Such a scenario has been repeated several times in the past as Suzuki sought to wrest effective control of the company while the Indian Government thought it must play a dominant role to protect the interests of its taxpayers. The highlight of the episode this time has been the remarkably short period within which the issue was resolved and a compromise arrived at.
This is significantly different from the major spat between the two joint venture partners when the then Managing Director, R. C. Bhargava, retired in 1997 and the Government appointed R. S. S. L. N. Bhaskarudu as Managing Director. Suzuki was keen to appoint the present Managing Director, Jagdish Khattar, in that position especially since the then Heavy Industry Secretary, T. R. Prasad, was appointed MUL Chairman. It had even sought international arbitration since it maintained that the MD's post was their choice under the contract between the two MUL partners. The dispute began during the time of the United Front Government but was ultimately resolved after a year when the NDA Government came to power and the SMC supremo, Osamu Suzuki, personally came to India to meet the then Industry Minister, Sikander Bakht.

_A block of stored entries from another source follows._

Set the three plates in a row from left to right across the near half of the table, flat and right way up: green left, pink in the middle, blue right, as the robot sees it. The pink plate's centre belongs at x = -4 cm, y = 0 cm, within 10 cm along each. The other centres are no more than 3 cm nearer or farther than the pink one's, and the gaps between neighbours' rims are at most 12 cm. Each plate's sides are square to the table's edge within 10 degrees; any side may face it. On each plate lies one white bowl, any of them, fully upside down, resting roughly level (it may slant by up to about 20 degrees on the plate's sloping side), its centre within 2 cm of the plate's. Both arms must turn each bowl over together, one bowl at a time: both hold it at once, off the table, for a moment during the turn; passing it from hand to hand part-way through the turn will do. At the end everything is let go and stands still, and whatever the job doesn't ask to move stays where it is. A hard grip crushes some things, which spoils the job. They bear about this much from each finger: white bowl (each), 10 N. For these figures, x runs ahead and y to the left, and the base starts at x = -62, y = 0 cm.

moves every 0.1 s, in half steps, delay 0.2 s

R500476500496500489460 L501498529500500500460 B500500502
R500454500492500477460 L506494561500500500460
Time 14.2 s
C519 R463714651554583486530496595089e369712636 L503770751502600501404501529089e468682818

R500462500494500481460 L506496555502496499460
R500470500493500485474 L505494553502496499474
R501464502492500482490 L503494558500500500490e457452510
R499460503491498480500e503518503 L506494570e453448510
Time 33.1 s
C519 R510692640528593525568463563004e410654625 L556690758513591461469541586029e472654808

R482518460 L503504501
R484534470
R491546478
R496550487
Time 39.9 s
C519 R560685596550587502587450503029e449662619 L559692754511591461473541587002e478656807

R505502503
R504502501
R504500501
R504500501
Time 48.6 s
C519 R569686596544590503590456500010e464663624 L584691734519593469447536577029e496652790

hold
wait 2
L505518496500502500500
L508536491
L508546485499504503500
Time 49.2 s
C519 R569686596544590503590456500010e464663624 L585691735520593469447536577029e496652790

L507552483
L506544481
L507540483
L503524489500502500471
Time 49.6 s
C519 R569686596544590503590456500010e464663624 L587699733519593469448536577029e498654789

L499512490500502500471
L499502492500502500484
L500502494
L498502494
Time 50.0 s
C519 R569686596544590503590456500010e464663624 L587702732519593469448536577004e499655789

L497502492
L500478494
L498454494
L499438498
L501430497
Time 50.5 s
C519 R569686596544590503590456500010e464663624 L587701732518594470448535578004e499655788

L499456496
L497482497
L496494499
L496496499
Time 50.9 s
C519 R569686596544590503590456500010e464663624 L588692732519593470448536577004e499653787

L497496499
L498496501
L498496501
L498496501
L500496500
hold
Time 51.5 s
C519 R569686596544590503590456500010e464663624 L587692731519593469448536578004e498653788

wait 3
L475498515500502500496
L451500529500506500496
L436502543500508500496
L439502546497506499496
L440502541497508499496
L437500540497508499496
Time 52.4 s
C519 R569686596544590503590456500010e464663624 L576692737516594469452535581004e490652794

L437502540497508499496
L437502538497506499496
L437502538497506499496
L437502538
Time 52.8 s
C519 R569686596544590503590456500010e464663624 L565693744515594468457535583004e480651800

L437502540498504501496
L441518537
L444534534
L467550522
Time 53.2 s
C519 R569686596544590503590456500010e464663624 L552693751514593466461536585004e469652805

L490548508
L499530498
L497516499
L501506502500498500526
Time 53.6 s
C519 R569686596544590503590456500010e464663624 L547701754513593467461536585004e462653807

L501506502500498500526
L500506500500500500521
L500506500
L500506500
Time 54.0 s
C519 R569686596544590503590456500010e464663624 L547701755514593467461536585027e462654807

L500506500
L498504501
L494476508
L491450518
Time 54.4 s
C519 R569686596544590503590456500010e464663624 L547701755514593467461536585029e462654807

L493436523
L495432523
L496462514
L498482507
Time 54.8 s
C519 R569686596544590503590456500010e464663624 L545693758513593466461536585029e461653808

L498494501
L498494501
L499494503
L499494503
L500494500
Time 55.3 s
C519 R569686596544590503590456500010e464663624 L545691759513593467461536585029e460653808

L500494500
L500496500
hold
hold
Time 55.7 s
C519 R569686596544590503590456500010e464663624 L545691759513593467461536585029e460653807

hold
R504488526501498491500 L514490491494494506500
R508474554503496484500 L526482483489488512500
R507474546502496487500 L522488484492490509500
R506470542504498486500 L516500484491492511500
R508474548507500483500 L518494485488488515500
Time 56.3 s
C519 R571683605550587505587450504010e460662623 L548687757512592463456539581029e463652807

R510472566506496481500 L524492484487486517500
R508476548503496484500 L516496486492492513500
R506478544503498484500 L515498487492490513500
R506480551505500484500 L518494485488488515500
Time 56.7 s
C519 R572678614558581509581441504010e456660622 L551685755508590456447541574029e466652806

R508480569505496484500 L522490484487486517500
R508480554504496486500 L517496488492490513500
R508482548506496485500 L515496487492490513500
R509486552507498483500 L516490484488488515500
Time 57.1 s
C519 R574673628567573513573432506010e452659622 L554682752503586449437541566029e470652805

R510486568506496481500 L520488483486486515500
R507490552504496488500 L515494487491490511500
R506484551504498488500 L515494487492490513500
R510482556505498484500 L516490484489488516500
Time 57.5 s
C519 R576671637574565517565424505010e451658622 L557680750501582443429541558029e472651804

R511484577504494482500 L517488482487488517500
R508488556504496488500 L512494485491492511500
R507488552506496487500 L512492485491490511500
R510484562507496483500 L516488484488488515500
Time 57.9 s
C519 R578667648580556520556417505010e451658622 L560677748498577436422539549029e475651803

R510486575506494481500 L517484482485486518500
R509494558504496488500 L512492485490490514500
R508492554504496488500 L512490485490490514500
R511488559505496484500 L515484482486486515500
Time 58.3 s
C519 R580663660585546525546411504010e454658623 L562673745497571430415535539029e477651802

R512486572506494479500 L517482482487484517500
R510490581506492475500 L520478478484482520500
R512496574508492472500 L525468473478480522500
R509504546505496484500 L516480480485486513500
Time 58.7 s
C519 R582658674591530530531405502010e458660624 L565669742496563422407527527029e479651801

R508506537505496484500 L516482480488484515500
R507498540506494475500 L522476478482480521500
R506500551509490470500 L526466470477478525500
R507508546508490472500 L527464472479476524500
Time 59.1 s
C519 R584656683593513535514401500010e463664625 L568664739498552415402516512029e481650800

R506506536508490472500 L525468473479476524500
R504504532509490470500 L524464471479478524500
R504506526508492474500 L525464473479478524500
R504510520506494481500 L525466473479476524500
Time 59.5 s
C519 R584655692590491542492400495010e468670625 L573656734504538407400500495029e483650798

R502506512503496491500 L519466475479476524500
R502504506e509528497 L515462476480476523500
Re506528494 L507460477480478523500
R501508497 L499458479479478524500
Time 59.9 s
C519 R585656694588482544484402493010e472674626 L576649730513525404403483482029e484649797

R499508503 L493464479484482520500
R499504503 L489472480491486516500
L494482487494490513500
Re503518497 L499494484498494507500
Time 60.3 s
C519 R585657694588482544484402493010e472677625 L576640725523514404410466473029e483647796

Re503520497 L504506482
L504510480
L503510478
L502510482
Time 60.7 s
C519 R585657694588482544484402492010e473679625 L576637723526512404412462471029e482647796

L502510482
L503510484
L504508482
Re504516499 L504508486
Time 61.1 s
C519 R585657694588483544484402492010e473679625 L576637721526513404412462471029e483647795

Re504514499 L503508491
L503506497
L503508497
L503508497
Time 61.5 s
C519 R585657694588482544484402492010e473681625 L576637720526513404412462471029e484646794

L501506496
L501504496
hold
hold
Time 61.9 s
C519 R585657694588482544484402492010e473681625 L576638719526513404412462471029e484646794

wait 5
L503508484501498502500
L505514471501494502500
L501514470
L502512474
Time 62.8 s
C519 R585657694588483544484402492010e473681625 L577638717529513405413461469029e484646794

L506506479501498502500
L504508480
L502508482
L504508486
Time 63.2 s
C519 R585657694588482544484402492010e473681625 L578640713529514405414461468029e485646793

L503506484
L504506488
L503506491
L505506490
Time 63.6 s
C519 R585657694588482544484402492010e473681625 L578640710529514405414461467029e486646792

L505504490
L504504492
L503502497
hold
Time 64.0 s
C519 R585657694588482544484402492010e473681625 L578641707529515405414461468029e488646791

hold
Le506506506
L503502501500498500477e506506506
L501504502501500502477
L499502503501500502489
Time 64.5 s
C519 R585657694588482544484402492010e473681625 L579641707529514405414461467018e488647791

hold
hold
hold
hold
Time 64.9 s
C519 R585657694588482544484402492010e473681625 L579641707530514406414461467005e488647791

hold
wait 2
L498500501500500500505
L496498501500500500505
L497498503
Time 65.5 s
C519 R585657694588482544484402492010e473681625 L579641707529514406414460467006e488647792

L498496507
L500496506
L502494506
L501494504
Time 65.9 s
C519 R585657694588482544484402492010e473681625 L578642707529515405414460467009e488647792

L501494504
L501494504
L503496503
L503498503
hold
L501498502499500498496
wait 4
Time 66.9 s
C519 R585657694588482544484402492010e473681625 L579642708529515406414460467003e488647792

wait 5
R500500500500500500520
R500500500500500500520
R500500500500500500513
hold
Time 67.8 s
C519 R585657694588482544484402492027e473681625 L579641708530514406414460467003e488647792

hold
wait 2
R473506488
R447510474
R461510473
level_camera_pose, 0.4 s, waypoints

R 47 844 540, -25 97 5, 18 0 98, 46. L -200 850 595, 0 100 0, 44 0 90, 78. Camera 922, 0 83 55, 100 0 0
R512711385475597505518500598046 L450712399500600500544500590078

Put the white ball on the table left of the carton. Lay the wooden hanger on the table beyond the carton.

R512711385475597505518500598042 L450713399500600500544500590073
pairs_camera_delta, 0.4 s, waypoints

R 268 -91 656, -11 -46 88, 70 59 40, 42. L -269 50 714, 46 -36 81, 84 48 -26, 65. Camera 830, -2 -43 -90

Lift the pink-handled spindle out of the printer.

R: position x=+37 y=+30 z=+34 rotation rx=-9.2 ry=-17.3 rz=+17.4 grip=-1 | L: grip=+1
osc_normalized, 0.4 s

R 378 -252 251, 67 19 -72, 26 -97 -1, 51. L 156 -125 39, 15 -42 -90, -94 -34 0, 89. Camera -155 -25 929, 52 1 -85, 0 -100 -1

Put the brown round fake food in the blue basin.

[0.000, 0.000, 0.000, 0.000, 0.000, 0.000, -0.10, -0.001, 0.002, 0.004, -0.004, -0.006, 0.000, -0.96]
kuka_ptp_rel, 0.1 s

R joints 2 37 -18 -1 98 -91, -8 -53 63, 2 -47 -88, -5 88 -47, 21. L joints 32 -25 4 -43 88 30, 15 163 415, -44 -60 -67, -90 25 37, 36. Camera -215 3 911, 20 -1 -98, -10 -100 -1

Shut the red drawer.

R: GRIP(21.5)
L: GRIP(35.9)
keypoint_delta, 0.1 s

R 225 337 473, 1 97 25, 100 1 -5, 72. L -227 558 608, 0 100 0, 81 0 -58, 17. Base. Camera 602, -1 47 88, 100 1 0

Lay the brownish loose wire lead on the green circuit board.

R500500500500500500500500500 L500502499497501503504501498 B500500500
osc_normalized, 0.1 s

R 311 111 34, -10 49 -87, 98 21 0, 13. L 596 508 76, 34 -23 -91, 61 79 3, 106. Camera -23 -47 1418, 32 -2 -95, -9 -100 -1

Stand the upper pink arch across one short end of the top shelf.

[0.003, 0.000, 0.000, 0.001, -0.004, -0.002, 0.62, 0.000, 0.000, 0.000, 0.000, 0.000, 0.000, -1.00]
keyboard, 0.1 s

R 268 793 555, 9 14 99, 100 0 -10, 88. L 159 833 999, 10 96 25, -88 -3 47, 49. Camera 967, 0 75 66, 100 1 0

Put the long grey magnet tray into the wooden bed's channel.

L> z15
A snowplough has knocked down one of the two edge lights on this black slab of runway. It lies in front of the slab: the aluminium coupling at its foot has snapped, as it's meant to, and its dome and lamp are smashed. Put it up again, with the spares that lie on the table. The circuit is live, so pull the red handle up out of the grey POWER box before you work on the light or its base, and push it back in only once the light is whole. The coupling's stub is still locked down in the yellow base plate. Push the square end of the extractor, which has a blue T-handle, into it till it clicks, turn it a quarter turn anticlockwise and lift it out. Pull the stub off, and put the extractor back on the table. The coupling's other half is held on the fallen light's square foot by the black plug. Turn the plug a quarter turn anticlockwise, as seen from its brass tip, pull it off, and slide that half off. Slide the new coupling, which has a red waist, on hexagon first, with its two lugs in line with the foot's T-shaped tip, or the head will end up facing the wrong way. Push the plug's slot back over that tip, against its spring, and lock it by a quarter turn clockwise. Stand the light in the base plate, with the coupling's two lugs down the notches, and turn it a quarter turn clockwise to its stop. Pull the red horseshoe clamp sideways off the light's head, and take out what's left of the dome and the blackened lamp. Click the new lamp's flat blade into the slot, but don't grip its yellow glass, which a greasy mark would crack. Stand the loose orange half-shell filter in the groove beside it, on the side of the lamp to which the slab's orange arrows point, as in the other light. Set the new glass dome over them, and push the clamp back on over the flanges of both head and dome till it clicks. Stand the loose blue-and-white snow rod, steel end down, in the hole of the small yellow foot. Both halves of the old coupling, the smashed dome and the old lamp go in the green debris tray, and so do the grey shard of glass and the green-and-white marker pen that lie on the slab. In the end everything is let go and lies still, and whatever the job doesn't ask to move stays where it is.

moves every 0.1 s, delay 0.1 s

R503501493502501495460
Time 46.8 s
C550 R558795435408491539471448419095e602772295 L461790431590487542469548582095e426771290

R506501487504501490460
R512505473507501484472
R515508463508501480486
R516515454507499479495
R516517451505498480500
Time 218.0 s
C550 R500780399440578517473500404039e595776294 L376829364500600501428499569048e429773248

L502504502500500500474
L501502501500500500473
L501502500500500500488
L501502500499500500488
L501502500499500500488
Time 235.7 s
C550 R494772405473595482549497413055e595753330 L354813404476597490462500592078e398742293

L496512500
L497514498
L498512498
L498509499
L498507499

Interestingly enough, another key issue raised at that time was that SMC was not prepared to set up a gearbox plant in India, thereby frustrating the Government's hopes of achieving complete indigenisation of Maruti cars. This concern seems to have finally been put to rest with the latest MUL statement mentioning in the last paragraph that production volumes are sufficiently high to warrant considering setting up a gearbox project in this country. The theory that had been propounded in the late 1990s by government officials was that SMC was trying to ensure that Maruti cars would, for all time to come, have to import expensive gearboxes from Suzuki's Japanese plants. With the entire scenario of car manufacturing having now changed and Indian companies looking to become global suppliers of auto components, such fears appear to have been misplaced.
Since then, relations between Suzuki and the Government have been remarkably strife-free largely because the NDA Government took the stance that it should not be in the business of car manufacture which, it felt, rightly belonged in the private sector. Suzuki had already been given 50 per cent shareholding by 1992, a big increase from the initial 26 per cent when MUL was first set up in 1983.
A right issue in favour of Suzuki in 2002 raised its holding to 54.21 per cent. The Government diluted its equity holding further to 18.24 per cent in 2003 when it made an initial public offer (IPO).
The question that now arises is why, despite these amicable ties, did Mr. Osamu Suzuki decided to make a unilateral announcement about setting up a new car project without even the courtesy of consultations with the UPA Government. One reason could be mere complacency as the previous regime had virtually allowed Suzuki to carry out operations without any hindrance to ensure that the company retained commercial viability.
The second reason could be the concern that is rarely voiced, but definitely felt, within the Japanese company that the Suzuki brand name had not made a mark in India. The brand is Maruti in this country for the millions of car being sold by MUL, not Suzuki. It remains to be seen what brand name will be given to the high value cars coming out of the new plant. Most likely these will be known as Suzuki rather than Maruti cars. This will finally remove the feeling that despite Suzuki's phenomenal success in the subcontinent, it has not been able to project its own brand name on this popular car.
In any case, the present Heavy Industry Minister has made it clear that despite the minority shareholding of the Government, it will no longer have a hands-off attitude to the company. This is bound to worry Suzuki but the prime concern of both joint venture partners is profitability, the value of the Maruti scrips and the company's market share.
If these parameters remain on course, it could be a trouble-free ride for MUL over the next few years.